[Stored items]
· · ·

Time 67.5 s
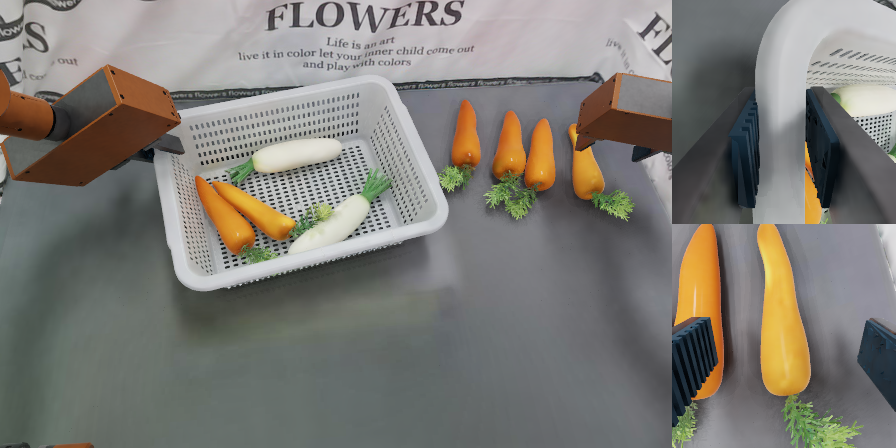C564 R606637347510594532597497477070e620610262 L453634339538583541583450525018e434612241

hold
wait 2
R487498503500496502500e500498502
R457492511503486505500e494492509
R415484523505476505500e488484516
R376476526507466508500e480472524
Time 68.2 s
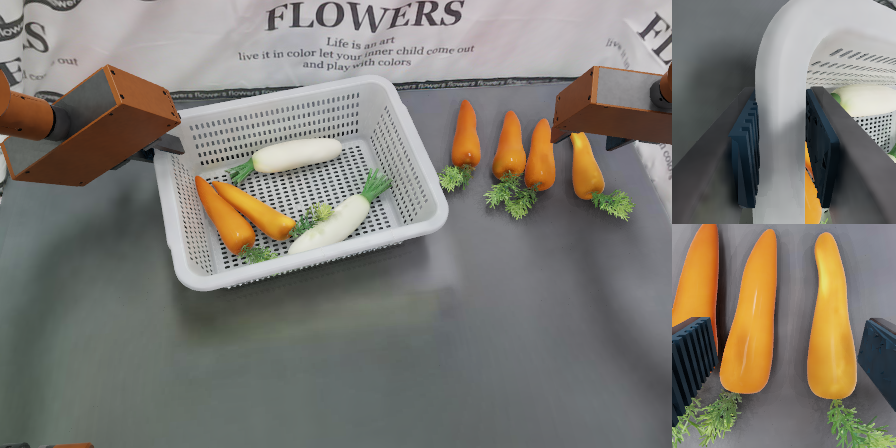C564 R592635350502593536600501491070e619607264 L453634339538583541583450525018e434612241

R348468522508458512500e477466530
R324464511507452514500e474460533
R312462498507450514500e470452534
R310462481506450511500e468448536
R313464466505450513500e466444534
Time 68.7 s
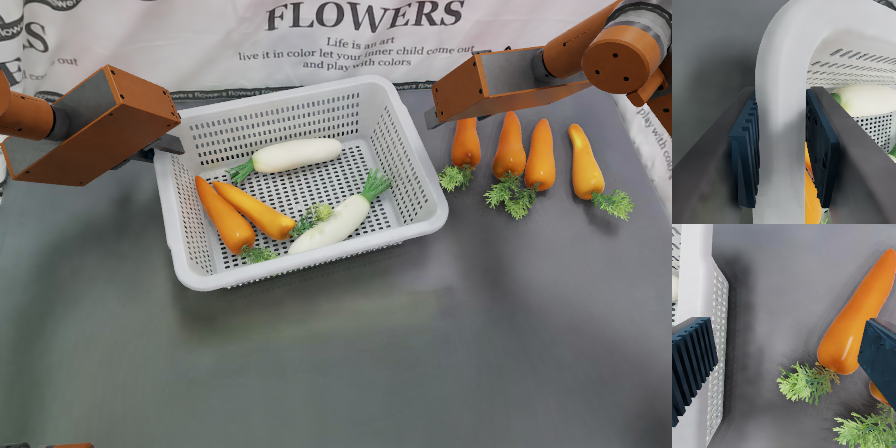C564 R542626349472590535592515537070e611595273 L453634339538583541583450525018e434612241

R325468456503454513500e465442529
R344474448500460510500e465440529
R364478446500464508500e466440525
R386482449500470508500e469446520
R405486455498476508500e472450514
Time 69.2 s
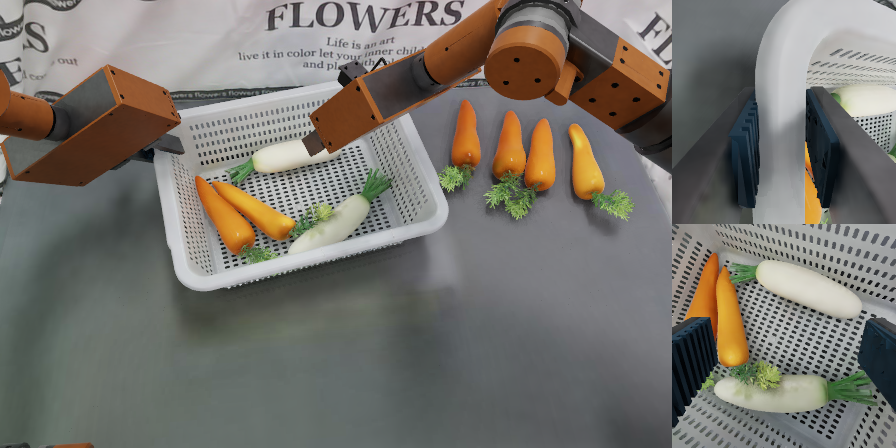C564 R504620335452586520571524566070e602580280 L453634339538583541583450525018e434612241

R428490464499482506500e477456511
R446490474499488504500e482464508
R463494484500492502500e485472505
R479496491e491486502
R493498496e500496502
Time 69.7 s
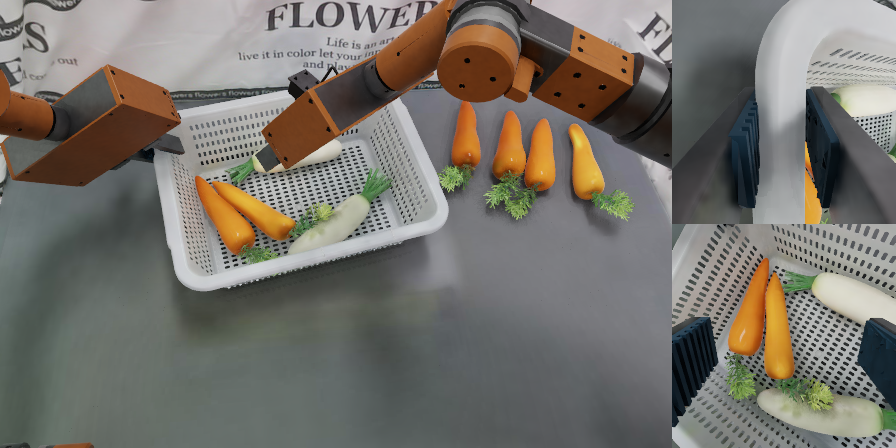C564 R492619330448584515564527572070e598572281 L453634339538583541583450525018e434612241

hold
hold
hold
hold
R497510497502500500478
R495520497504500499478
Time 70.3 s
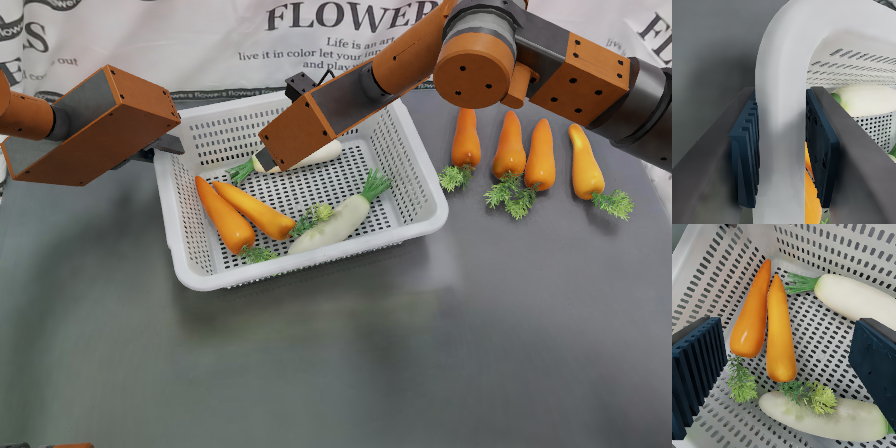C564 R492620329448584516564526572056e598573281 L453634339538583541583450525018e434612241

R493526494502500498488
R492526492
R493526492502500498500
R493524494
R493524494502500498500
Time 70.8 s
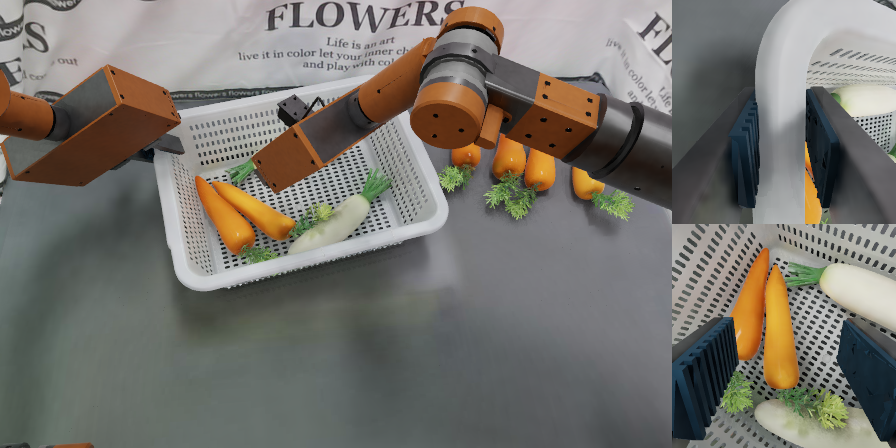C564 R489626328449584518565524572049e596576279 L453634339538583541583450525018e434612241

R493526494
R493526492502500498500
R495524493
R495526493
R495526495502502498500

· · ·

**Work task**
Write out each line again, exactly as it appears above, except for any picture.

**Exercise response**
Time 67.5 s
C564 R606637347510594532597497477070e620610262 L453634339538583541583450525018e434612241

hold
wait 2
R487498503500496502500e500498502
R457492511503486505500e494492509
R415484523505476505500e488484516
R376476526507466508500e480472524
Time 68.2 s
C564 R592635350502593536600501491070e619607264 L453634339538583541583450525018e434612241

R348468522508458512500e477466530
R324464511507452514500e474460533
R312462498507450514500e470452534
R310462481506450511500e468448536
R313464466505450513500e466444534
Time 68.7 s
C564 R542626349472590535592515537070e611595273 L453634339538583541583450525018e434612241

R325468456503454513500e465442529
R344474448500460510500e465440529
R364478446500464508500e466440525
R386482449500470508500e469446520
R405486455498476508500e472450514
Time 69.2 s
C564 R504620335452586520571524566070e602580280 L453634339538583541583450525018e434612241

R428490464499482506500e477456511
R446490474499488504500e482464508
R463494484500492502500e485472505
R479496491e491486502
R493498496e500496502
Time 69.7 s
C564 R492619330448584515564527572070e598572281 L453634339538583541583450525018e434612241

hold
hold
hold
hold
R497510497502500500478
R495520497504500499478
Time 70.3 s
C564 R492620329448584516564526572056e598573281 L453634339538583541583450525018e434612241

R493526494502500498488
R492526492
R493526492502500498500
R493524494
R493524494502500498500
Time 70.8 s
C564 R489626328449584518565524572049e596576279 L453634339538583541583450525018e434612241

R493526494
R493526492502500498500
R495524493
R495526493
R495526495502502498500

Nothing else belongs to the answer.